Richie Vetrano, owner of Valentino's Italian Restaurant, said that although he had minimal losses after Tropical Storm Irene last year, the storm taught him some lessons he put into practice when he heard about Hurricane Sandy.
"We were definitely prepared," he said of his extra generator and food inventory.
Vetrano purchased an extra generator for Hurricane Sandy but as it turned out, didn't really need it. While 90 percent of the town was cut off from power for the majority of the week after the storm, the main businesses centers of Ledyard and Gales Ferry remained online.
Vetrano said he checked in on the restaurant every couple of hours during the storm and may have lost power for 30 mins. Whereas last year, he was running off a generator for six days, had to throw out his seafood and shellfish inventory and made two trips a day to his restaurant in Westerly for pizza dough and ingredients.

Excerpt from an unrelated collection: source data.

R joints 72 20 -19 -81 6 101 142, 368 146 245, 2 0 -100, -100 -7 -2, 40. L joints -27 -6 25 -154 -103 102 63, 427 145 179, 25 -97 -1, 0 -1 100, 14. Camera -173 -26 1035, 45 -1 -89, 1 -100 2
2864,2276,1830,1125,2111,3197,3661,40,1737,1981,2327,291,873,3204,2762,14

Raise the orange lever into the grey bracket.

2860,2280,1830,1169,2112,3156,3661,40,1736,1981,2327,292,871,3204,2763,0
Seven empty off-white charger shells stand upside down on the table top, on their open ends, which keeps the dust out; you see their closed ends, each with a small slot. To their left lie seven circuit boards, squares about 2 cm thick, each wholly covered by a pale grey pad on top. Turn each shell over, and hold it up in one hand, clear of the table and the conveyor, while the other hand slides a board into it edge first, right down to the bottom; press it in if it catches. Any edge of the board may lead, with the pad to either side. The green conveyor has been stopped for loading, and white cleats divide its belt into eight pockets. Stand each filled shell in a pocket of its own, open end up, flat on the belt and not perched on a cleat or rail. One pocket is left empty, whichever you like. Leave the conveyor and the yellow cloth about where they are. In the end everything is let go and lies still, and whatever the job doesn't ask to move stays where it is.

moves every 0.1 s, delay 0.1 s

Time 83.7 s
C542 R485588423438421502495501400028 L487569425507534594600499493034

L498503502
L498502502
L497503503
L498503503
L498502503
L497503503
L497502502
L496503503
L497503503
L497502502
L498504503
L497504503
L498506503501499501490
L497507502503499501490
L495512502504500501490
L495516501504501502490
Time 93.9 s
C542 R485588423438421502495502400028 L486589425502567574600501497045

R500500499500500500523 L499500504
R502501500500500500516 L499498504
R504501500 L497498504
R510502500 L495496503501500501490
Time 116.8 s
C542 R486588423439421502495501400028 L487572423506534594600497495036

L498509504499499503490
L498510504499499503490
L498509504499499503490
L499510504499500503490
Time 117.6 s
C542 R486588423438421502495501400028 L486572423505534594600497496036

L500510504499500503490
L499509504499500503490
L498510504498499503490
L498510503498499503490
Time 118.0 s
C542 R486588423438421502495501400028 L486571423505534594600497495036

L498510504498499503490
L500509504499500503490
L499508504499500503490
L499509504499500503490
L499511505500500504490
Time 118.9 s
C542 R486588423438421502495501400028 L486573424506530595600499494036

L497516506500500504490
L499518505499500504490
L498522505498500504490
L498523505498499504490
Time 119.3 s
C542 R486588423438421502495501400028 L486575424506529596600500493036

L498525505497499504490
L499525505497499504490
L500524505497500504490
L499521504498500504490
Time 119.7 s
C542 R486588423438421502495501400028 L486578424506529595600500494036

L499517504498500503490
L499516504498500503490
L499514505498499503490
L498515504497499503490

He said it was pretty tough working around the coolers he had set up and the decreased electricity. He said he only sold pizza in order to conserve electricity.
"We almost ran out of cheese last year," he said. "We were so lucky this year."

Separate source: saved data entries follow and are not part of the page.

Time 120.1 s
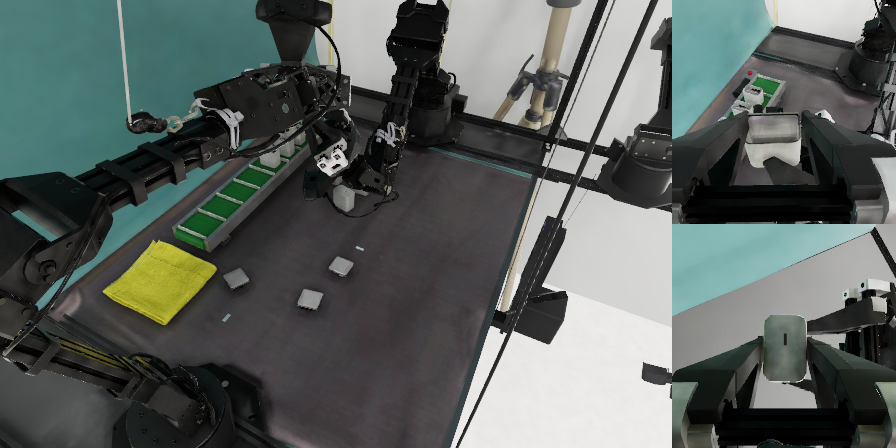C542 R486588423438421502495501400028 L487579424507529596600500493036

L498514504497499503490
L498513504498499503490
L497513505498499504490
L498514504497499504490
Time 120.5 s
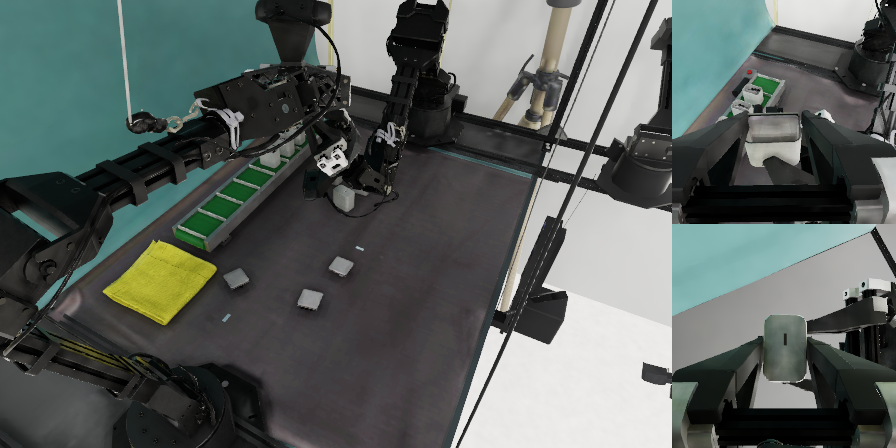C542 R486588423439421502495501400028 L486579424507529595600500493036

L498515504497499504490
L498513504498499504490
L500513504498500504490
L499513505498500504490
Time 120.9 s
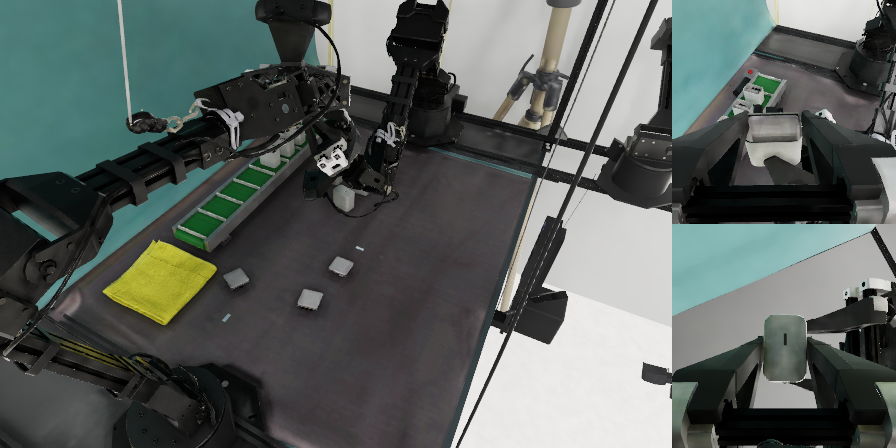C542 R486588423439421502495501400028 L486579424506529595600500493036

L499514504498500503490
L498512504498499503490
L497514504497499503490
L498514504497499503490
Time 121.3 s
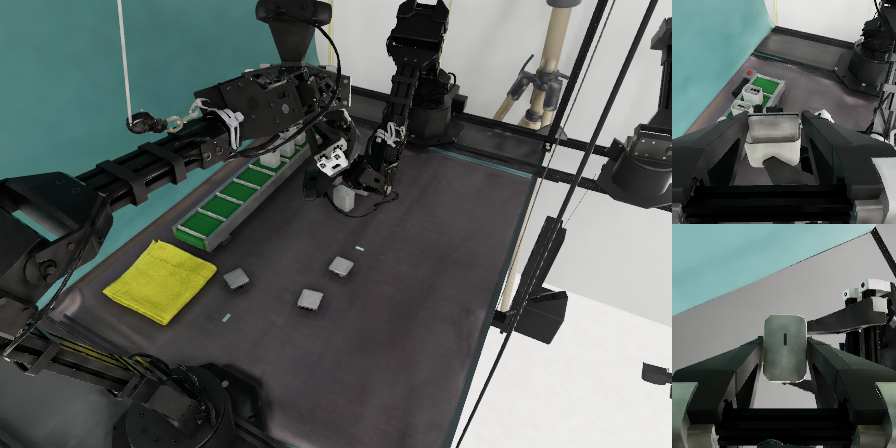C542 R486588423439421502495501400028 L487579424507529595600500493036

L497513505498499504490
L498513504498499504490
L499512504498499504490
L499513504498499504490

This week, Vetrano was behind the counter throwing dough and taking orders alongside his staff. As he hustled to tune into the Cartoon Network for a young customer, he took special requests from customers hungry for a hot meal and a warm place to sit.
"You want extra clams on that," he asked one customer craving clams in white sauce on linguine. "I'll make it special for you."
Star Wood Market is another business that completely escaped the predicted disaster that was Hurricane Sandy. Last year, owner Stephen Wood said the store threw out thousands of dollars worth of inventory after being on a generator for six days last year.
the diner by Holdridge's, was also on generator power for a few days last year after Irene but this year, they didn't lose power and customers were grateful.
"We've been doing weekend numbers this week," said head cook Troy Linsley. "We're a lot busier than normal."
Linsley said the restaurant bought an extra generator for Hurricane Sandy but never had to use it.
"We ran out of breakfast food before 11 a.m.," he said of the restaurant that is supposed to serve breakfast until closing at 2 p.m. "We were slam packed all day."